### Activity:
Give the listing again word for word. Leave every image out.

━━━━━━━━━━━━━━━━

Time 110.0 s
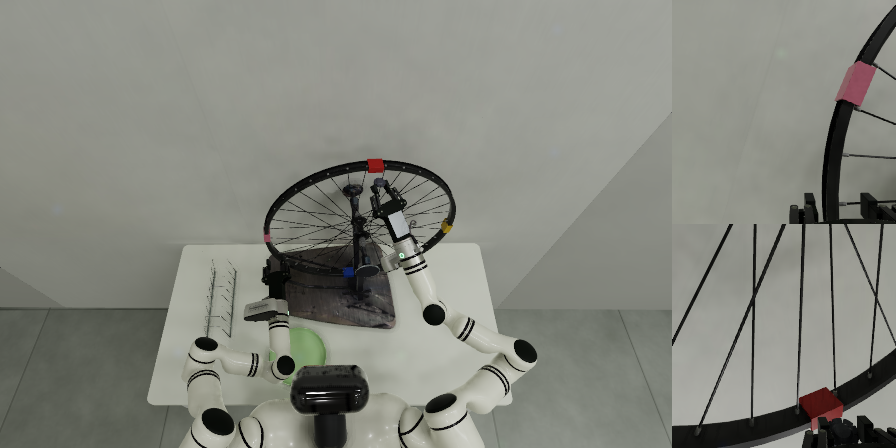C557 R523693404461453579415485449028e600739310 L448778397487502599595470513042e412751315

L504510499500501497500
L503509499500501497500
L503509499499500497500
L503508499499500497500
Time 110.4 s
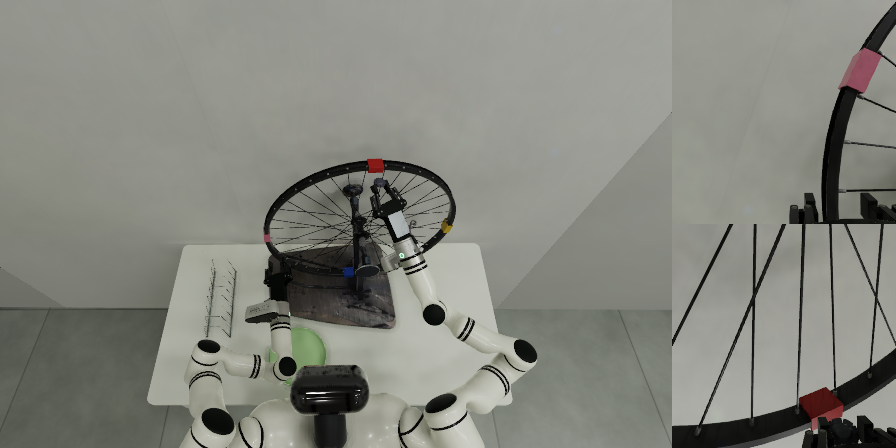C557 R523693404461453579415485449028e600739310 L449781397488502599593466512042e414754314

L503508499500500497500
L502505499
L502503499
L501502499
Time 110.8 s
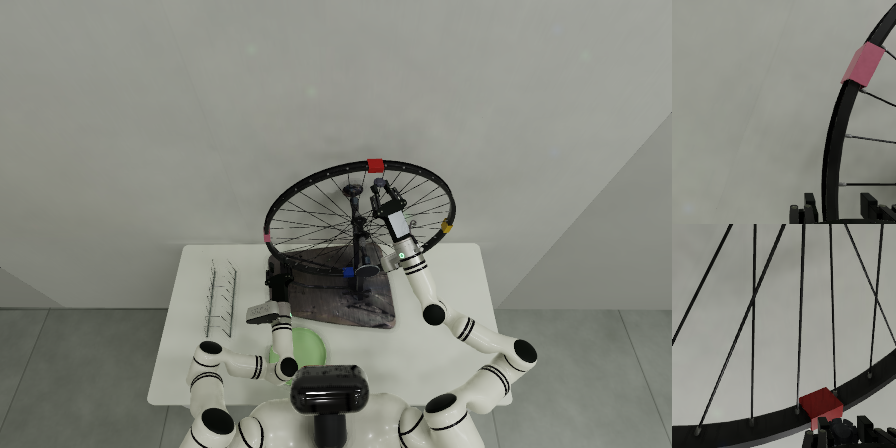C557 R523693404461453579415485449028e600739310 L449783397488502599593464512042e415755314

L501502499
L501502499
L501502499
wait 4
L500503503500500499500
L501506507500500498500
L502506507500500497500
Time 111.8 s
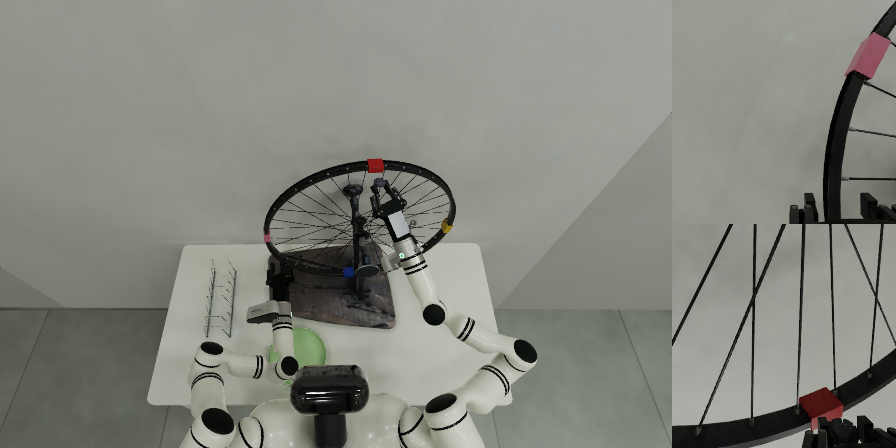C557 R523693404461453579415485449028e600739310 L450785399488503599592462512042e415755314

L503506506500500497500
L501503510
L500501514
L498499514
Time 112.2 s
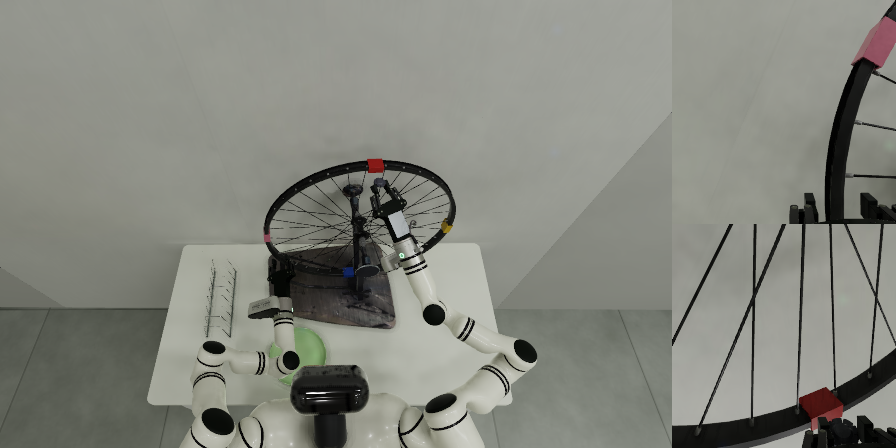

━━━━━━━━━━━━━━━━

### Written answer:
Time 110.0 s
C557 R523693404461453579415485449028e600739310 L448778397487502599595470513042e412751315

L504510499500501497500
L503509499500501497500
L503509499499500497500
L503508499499500497500
Time 110.4 s
C557 R523693404461453579415485449028e600739310 L449781397488502599593466512042e414754314

L503508499500500497500
L502505499
L502503499
L501502499
Time 110.8 s
C557 R523693404461453579415485449028e600739310 L449783397488502599593464512042e415755314

L501502499
L501502499
L501502499
wait 4
L500503503500500499500
L501506507500500498500
L502506507500500497500
Time 111.8 s
C557 R523693404461453579415485449028e600739310 L450785399488503599592462512042e415755314

L503506506500500497500
L501503510
L500501514
L498499514
Time 112.2 s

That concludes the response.